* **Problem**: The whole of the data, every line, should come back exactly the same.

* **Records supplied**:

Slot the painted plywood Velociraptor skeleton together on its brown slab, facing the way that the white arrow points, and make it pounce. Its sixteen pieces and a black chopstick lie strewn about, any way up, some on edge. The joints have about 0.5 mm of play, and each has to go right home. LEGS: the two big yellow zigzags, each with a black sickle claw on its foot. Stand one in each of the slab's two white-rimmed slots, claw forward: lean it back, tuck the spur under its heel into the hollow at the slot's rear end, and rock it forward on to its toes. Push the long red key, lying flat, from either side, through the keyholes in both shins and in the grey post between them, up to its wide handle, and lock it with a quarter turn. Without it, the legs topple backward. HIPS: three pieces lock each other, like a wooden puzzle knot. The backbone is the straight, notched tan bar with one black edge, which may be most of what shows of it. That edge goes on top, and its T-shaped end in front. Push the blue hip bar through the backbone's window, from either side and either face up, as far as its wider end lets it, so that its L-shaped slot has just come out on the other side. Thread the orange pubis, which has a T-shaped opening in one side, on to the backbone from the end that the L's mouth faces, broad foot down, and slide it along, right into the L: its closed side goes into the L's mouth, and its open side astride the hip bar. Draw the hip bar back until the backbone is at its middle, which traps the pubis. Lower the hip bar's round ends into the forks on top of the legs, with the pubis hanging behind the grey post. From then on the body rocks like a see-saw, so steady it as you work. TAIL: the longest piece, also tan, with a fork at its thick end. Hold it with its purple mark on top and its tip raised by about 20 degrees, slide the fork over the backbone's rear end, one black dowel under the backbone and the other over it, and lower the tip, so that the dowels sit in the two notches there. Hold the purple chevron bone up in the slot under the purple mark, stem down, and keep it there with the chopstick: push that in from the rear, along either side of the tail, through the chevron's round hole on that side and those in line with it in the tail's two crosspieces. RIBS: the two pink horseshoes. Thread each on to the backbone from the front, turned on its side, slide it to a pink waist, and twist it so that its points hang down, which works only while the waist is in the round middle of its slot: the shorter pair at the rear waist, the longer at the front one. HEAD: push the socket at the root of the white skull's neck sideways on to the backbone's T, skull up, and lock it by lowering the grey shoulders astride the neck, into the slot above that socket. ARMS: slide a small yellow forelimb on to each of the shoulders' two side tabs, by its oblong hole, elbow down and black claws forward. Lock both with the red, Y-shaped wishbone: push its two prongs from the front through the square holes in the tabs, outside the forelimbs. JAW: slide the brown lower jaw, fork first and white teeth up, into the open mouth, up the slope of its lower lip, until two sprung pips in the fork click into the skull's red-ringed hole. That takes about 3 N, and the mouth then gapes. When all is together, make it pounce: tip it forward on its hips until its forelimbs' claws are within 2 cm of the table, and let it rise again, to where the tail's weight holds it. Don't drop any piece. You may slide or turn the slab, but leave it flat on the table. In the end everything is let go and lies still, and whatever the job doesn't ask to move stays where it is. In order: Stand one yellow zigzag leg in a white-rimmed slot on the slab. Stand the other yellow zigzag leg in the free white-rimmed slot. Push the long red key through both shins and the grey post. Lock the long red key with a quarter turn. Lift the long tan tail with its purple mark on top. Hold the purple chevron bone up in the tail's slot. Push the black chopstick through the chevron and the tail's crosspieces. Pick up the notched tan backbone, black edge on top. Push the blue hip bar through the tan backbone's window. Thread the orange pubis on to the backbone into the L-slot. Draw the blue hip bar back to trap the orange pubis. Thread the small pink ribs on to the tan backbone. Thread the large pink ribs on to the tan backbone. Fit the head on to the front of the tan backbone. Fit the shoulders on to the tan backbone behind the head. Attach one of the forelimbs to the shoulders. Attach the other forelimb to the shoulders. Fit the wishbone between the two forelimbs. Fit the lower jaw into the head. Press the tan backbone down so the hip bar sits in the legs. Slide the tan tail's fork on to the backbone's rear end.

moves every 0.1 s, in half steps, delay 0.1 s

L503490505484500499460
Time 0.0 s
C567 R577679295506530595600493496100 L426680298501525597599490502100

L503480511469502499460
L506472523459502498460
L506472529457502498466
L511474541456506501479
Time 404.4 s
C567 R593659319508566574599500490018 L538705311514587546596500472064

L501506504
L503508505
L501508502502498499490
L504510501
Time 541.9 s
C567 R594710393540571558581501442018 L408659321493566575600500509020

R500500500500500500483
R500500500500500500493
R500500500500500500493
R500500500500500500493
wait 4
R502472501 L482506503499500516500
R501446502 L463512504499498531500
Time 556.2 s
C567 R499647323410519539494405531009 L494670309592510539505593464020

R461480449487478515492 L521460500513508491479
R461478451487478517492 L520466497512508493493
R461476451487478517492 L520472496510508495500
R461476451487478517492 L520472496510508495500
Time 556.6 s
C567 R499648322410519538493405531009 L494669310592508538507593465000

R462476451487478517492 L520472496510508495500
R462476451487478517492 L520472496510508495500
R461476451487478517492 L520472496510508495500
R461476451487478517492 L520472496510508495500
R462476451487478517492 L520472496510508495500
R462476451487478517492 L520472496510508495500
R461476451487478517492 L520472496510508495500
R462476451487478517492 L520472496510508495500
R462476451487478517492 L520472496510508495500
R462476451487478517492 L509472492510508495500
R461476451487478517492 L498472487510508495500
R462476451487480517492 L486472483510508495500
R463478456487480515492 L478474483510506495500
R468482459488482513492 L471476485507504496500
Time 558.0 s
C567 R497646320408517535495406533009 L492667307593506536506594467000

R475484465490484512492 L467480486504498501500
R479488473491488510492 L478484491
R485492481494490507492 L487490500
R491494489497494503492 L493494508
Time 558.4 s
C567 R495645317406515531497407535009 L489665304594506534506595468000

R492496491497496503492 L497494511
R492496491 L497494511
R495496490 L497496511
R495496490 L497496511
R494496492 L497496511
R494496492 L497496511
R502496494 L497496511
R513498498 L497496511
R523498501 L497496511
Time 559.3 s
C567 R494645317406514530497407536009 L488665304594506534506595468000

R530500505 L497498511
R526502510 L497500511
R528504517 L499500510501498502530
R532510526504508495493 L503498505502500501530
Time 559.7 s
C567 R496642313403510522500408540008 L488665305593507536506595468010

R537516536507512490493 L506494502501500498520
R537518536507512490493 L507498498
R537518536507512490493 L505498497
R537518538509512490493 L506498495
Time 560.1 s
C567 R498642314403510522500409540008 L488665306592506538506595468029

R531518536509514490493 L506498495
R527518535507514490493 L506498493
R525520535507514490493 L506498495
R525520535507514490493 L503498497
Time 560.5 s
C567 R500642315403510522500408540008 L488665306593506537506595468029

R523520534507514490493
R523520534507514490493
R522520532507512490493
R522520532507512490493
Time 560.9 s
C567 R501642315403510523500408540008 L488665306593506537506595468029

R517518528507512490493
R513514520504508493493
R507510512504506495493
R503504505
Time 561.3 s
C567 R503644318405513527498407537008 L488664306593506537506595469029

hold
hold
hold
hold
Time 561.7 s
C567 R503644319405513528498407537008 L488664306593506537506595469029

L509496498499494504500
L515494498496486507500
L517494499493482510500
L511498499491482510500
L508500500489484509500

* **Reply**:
Slot the painted plywood Velociraptor skeleton together on its brown slab, facing the way that the white arrow points, and make it pounce. Its sixteen pieces and a black chopstick lie strewn about, any way up, some on edge. The joints have about 0.5 mm of play, and each has to go right home. LEGS: the two big yellow zigzags, each with a black sickle claw on its foot. Stand one in each of the slab's two white-rimmed slots, claw forward: lean it back, tuck the spur under its heel into the hollow at the slot's rear end, and rock it forward on to its toes. Push the long red key, lying flat, from either side, through the keyholes in both shins and in the grey post between them, up to its wide handle, and lock it with a quarter turn. Without it, the legs topple backward. HIPS: three pieces lock each other, like a wooden puzzle knot. The backbone is the straight, notched tan bar with one black edge, which may be most of what shows of it. That edge goes on top, and its T-shaped end in front. Push the blue hip bar through the backbone's window, from either side and either face up, as far as its wider end lets it, so that its L-shaped slot has just come out on the other side. Thread the orange pubis, which has a T-shaped opening in one side, on to the backbone from the end that the L's mouth faces, broad foot down, and slide it along, right into the L: its closed side goes into the L's mouth, and its open side astride the hip bar. Draw the hip bar back until the backbone is at its middle, which traps the pubis. Lower the hip bar's round ends into the forks on top of the legs, with the pubis hanging behind the grey post. From then on the body rocks like a see-saw, so steady it as you work. TAIL: the longest piece, also tan, with a fork at its thick end. Hold it with its purple mark on top and its tip raised by about 20 degrees, slide the fork over the backbone's rear end, one black dowel under the backbone and the other over it, and lower the tip, so that the dowels sit in the two notches there. Hold the purple chevron bone up in the slot under the purple mark, stem down, and keep it there with the chopstick: push that in from the rear, along either side of the tail, through the chevron's round hole on that side and those in line with it in the tail's two crosspieces. RIBS: the two pink horseshoes. Thread each on to the backbone from the front, turned on its side, slide it to a pink waist, and twist it so that its points hang down, which works only while the waist is in the round middle of its slot: the shorter pair at the rear waist, the longer at the front one. HEAD: push the socket at the root of the white skull's neck sideways on to the backbone's T, skull up, and lock it by lowering the grey shoulders astride the neck, into the slot above that socket. ARMS: slide a small yellow forelimb on to each of the shoulders' two side tabs, by its oblong hole, elbow down and black claws forward. Lock both with the red, Y-shaped wishbone: push its two prongs from the front through the square holes in the tabs, outside the forelimbs. JAW: slide the brown lower jaw, fork first and white teeth up, into the open mouth, up the slope of its lower lip, until two sprung pips in the fork click into the skull's red-ringed hole. That takes about 3 N, and the mouth then gapes. When all is together, make it pounce: tip it forward on its hips until its forelimbs' claws are within 2 cm of the table, and let it rise again, to where the tail's weight holds it. Don't drop any piece. You may slide or turn the slab, but leave it flat on the table. In the end everything is let go and lies still, and whatever the job doesn't ask to move stays where it is. In order: Stand one yellow zigzag leg in a white-rimmed slot on the slab. Stand the other yellow zigzag leg in the free white-rimmed slot. Push the long red key through both shins and the grey post. Lock the long red key with a quarter turn. Lift the long tan tail with its purple mark on top. Hold the purple chevron bone up in the tail's slot. Push the black chopstick through the chevron and the tail's crosspieces. Pick up the notched tan backbone, black edge on top. Push the blue hip bar through the tan backbone's window. Thread the orange pubis on to the backbone into the L-slot. Draw the blue hip bar back to trap the orange pubis. Thread the small pink ribs on to the tan backbone. Thread the large pink ribs on to the tan backbone. Fit the head on to the front of the tan backbone. Fit the shoulders on to the tan backbone behind the head. Attach one of the forelimbs to the shoulders. Attach the other forelimb to the shoulders. Fit the wishbone between the two forelimbs. Fit the lower jaw into the head. Press the tan backbone down so the hip bar sits in the legs. Slide the tan tail's fork on to the backbone's rear end.

moves every 0.1 s, in half steps, delay 0.1 s

L503490505484500499460
Time 0.0 s
C567 R577679295506530595600493496100 L426680298501525597599490502100

L503480511469502499460
L506472523459502498460
L506472529457502498466
L511474541456506501479
Time 404.4 s
C567 R593659319508566574599500490018 L538705311514587546596500472064

L501506504
L503508505
L501508502502498499490
L504510501
Time 541.9 s
C567 R594710393540571558581501442018 L408659321493566575600500509020

R500500500500500500483
R500500500500500500493
R500500500500500500493
R500500500500500500493
wait 4
R502472501 L482506503499500516500
R501446502 L463512504499498531500
Time 556.2 s
C567 R499647323410519539494405531009 L494670309592510539505593464020

R461480449487478515492 L521460500513508491479
R461478451487478517492 L520466497512508493493
R461476451487478517492 L520472496510508495500
R461476451487478517492 L520472496510508495500
Time 556.6 s
C567 R499648322410519538493405531009 L494669310592508538507593465000

R462476451487478517492 L520472496510508495500
R462476451487478517492 L520472496510508495500
R461476451487478517492 L520472496510508495500
R461476451487478517492 L520472496510508495500
R462476451487478517492 L520472496510508495500
R462476451487478517492 L520472496510508495500
R461476451487478517492 L520472496510508495500
R462476451487478517492 L520472496510508495500
R462476451487478517492 L520472496510508495500
R462476451487478517492 L509472492510508495500
R461476451487478517492 L498472487510508495500
R462476451487480517492 L486472483510508495500
R463478456487480515492 L478474483510506495500
R468482459488482513492 L471476485507504496500
Time 558.0 s
C567 R497646320408517535495406533009 L492667307593506536506594467000

R475484465490484512492 L467480486504498501500
R479488473491488510492 L478484491
R485492481494490507492 L487490500
R491494489497494503492 L493494508
Time 558.4 s
C567 R495645317406515531497407535009 L489665304594506534506595468000

R492496491497496503492 L497494511
R492496491 L497494511
R495496490 L497496511
R495496490 L497496511
R494496492 L497496511
R494496492 L497496511
R502496494 L497496511
R513498498 L497496511
R523498501 L497496511
Time 559.3 s
C567 R494645317406514530497407536009 L488665304594506534506595468000

R530500505 L497498511
R526502510 L497500511
R528504517 L499500510501498502530
R532510526504508495493 L503498505502500501530
Time 559.7 s
C567 R496642313403510522500408540008 L488665305593507536506595468010

R537516536507512490493 L506494502501500498520
R537518536507512490493 L507498498
R537518536507512490493 L505498497
R537518538509512490493 L506498495
Time 560.1 s
C567 R498642314403510522500409540008 L488665306592506538506595468029

R531518536509514490493 L506498495
R527518535507514490493 L506498493
R525520535507514490493 L506498495
R525520535507514490493 L503498497
Time 560.5 s
C567 R500642315403510522500408540008 L488665306593506537506595468029

R523520534507514490493
R523520534507514490493
R522520532507512490493
R522520532507512490493
Time 560.9 s
C567 R501642315403510523500408540008 L488665306593506537506595468029

R517518528507512490493
R513514520504508493493
R507510512504506495493
R503504505
Time 561.3 s
C567 R503644318405513527498407537008 L488664306593506537506595469029

hold
hold
hold
hold
Time 561.7 s
C567 R503644319405513528498407537008 L488664306593506537506595469029

L509496498499494504500
L515494498496486507500
L517494499493482510500
L511498499491482510500
L508500500489484509500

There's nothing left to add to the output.